COUR D'APPEL
DE
VERSAILLES
Code nac : 80C
6e chambre
ARRET N°
REPUTE CONTRADICTOIRE
DU 17 NOVEMBRE 2022
N° RG 21/02801
N° Portalis DBV3-V-B7F-UYAC
AFFAIRE :
Me [N] [V] - Mandataire liquidateur de la S.A.R.L. PYRAMIDE IMMOBILIER FRANCE
C/
[E] [M]
AGS CGEA IDF OUEST
Décision déférée à la cour : Ordonnance rendue le 09 septembre 2021 par le Conseil de Prud'hommes - Formation paritaire de NANTERRE
N° Section : RE
N° RG : 21/00178
Copies exécutoires et certifiées conformes délivrées à :
Me Claudia LEROY
Me [N] [V] mandataire liquidateur
Copies certifiées conformes délivrées à :
AGS CGEA IDF OUEST
le :
RÉPUBLIQUE FRANÇAISE
AU NOM DU PEUPLE FRANÇAIS
LE DIX SEPT NOVEMBRE DEUX MILLE VINGT DEUX,
La cour d'appel de Versailles a rendu l'arrêt suivant dans l'affaire entre :
SELARL [V] pris en la personne de Me [V] [N], mandataire liquidateur de la S.A.R.L. PYRAMIDE IMMOBILIER FRANCE
[Adresse 1]
[Localité 7]
APPELANTE
Non constituée, ni représentée
Monsieur [E] [M]
né le 03 octobre 1977 à [Localité 8] (75)
de nationalité Française
[Adresse 4]
[Localité 5]
Représentant : Me Claudia LEROY, Plaidant/Constitué, avocat au barreau de PARIS, vestiaire : K168
INTIME
AGS CGEA IDF OUEST
[Adresse 3]
[Localité 6]
PARTIE INTERVENANTE
Non constituée, ni représentée
Composition de la cour :
En application des dispositions de l'article 805 du code de procédure civile, l'affaire a été débattue à l'audience publique du 07 octobre 2022 les avocats des parties ne s'y étant pas opposés, devant Madame Isabelle CHABAL, Conseiller chargé du rapport.
Ce magistrat a rendu compte des plaidoiries dans le délibéré de la cour, composée de :
Madame Catherine BOLTEAU-SERRE, Président,
Madame Valérie DE LARMINAT, Conseiller,
Madame Isabelle CHABAL, Conseiller,
Greffier placé lors des débats : Madame Virginie BARCZUK
La société Pyramide Immobilier France ' dont le siège social se situe [Adresse 2] ' est spécialisée dans la promotion immobilière de logements.

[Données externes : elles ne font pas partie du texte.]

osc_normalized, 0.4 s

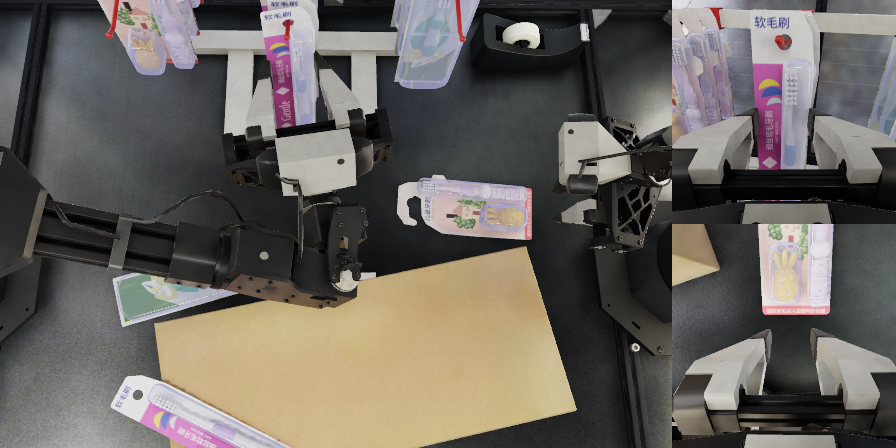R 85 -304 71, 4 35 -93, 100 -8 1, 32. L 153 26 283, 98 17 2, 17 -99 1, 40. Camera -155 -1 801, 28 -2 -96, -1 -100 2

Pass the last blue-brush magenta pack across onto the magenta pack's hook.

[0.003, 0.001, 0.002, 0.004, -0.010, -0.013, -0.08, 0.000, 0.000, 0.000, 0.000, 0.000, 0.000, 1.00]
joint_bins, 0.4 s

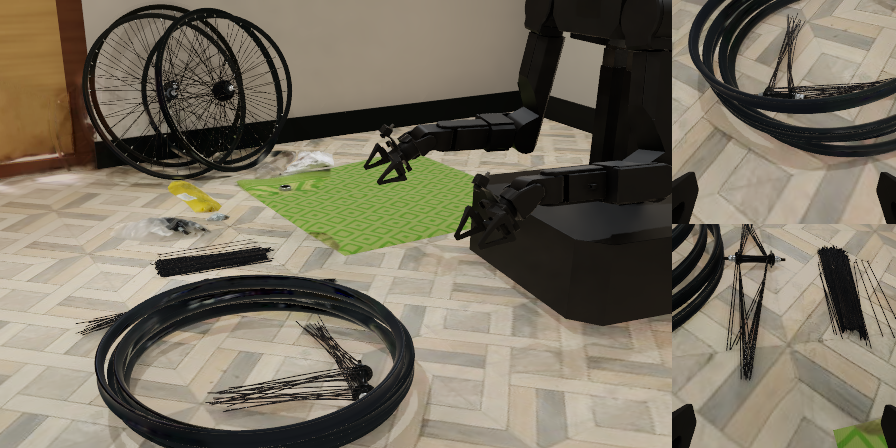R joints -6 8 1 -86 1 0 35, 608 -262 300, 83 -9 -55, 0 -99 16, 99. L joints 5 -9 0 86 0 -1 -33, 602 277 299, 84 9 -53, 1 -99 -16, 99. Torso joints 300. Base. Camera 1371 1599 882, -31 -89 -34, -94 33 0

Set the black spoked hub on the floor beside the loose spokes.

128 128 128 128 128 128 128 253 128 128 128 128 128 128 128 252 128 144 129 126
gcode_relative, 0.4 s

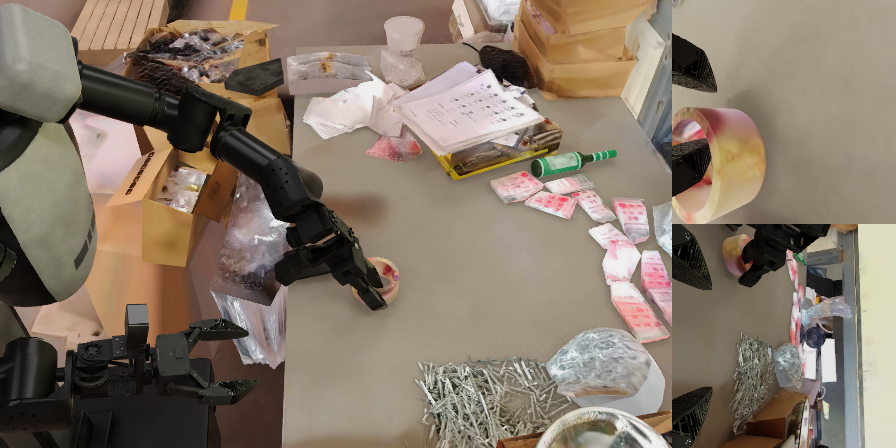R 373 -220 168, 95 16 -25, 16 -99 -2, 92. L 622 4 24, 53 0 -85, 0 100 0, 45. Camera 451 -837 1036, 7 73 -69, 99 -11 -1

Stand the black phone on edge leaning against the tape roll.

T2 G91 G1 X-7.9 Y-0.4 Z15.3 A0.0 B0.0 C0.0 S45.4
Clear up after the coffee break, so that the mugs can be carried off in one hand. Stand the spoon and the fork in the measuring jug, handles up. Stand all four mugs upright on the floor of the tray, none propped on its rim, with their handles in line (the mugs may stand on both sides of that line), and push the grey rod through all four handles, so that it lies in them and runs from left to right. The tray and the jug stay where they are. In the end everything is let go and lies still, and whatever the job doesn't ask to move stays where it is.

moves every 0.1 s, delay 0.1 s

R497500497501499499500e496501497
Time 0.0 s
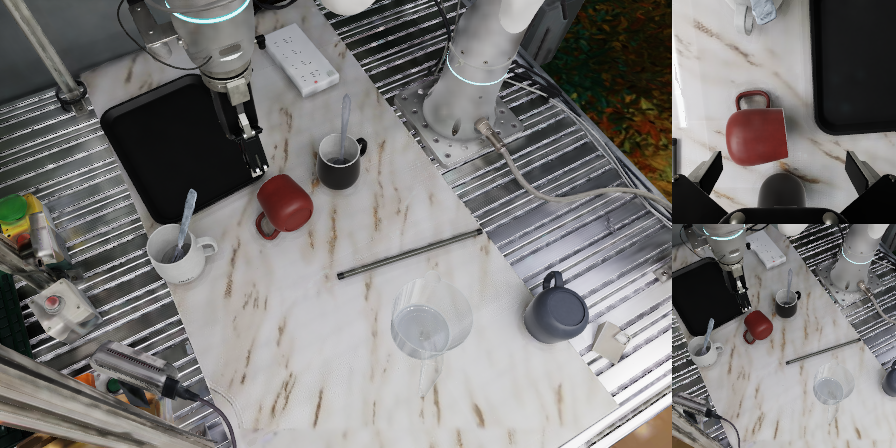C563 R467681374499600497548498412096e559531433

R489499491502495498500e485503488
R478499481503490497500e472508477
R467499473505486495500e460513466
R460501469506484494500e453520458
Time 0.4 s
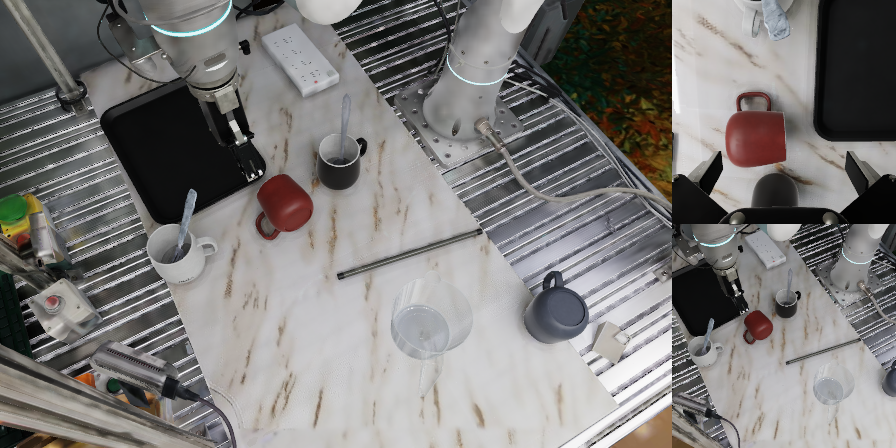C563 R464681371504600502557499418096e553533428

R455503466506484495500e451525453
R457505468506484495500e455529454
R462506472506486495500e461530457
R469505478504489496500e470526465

Elle emploie moins de onze salariés.
La convention collective applicable est celle de la promotion immobilière du 18 mai 1988.
M. [E] [M], né le 3 octobre 1977, a été engagé par la société Pyramide Immobilier France par contrat de travail à durée indéterminée en date du 1er mars 2021 en qualité d'architecte d'opération moyennant une rémunération mensuelle moyenne brute de 3 600 euros.
Le contrat de travail prévoyait une période d'essai de trois mois renouvelable une fois.
Par courrier du 8 avril 2021, la société Pyramide Immobilier France a renouvelé la période d'essai de M. [M] jusqu'au 31 août 2021.
Le 23 avril 2021, la société Pyramide Immobilier France a mis fin à la période d'essai de M. [M].
M. [M] s'est alors vu remettre un certificat de travail et un solde de tout compte visant les sommes de 3 357,82 euros à titre de salaire brut pour le mois d'avril et de 576 euros à titre d'indemnité compensatrice de congés payés.
Malgré plusieurs relances et mises en demeure en date des 17 et 28 mai 2021, M. [M] n'a pas perçu ces sommes.
Par ailleurs, par courrier du 29 avril 2021, M. [M] a été destinataire d'une attestation Pôle emploi mentionnant une absence de préavis.
Par requête reçue au greffe le 18 juin 2021, M. [M] a saisi la formation de référé du conseil de prud'hommes de Nanterre aux fins de solliciter le paiement de son solde de tout compte ainsi que diverses sommes indemnitaires.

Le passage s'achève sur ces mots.